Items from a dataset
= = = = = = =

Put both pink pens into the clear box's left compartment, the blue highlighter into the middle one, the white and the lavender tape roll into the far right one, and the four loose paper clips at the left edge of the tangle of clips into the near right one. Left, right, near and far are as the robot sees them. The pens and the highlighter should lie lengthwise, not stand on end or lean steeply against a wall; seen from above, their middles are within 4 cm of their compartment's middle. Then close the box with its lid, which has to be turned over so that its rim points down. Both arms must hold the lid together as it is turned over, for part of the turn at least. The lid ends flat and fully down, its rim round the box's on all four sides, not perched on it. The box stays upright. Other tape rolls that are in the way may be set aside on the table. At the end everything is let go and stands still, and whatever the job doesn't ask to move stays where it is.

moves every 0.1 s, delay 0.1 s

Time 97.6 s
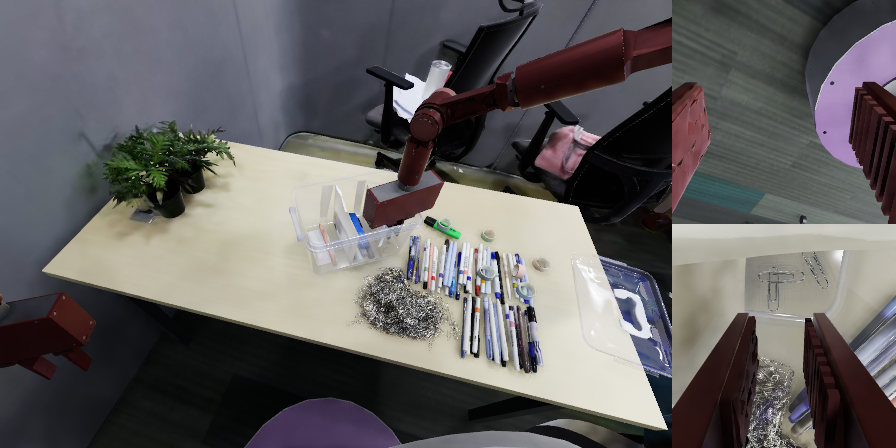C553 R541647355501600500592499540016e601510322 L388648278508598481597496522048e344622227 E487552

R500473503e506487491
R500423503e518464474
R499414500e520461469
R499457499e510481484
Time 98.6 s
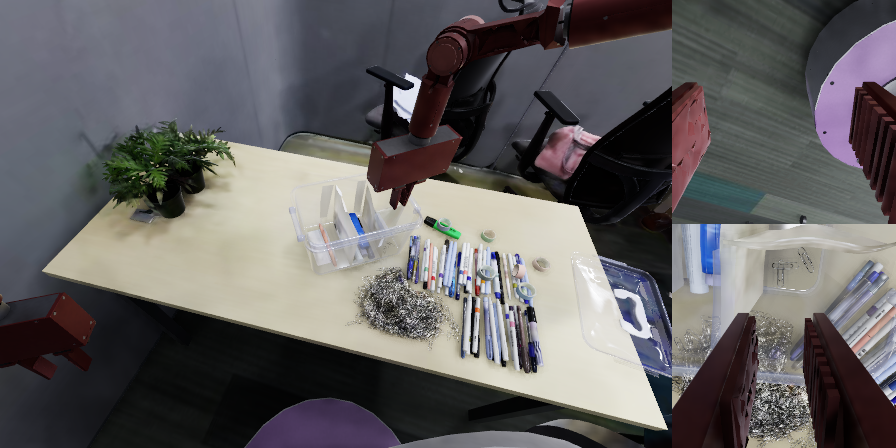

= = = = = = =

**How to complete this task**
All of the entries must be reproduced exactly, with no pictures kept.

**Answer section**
Put both pink pens into the clear box's left compartment, the blue highlighter into the middle one, the white and the lavender tape roll into the far right one, and the four loose paper clips at the left edge of the tangle of clips into the near right one. Left, right, near and far are as the robot sees them. The pens and the highlighter should lie lengthwise, not stand on end or lean steeply against a wall; seen from above, their middles are within 4 cm of their compartment's middle. Then close the box with its lid, which has to be turned over so that its rim points down. Both arms must hold the lid together as it is turned over, for part of the turn at least. The lid ends flat and fully down, its rim round the box's on all four sides, not perched on it. The box stays upright. Other tape rolls that are in the way may be set aside on the table. At the end everything is let go and stands still, and whatever the job doesn't ask to move stays where it is.

moves every 0.1 s, delay 0.1 s

Time 97.6 s
C553 R541647355501600500592499540016e601510322 L388648278508598481597496522048e344622227 E487552

R500473503e506487491
R500423503e518464474
R499414500e520461469
R499457499e510481484
Time 98.6 s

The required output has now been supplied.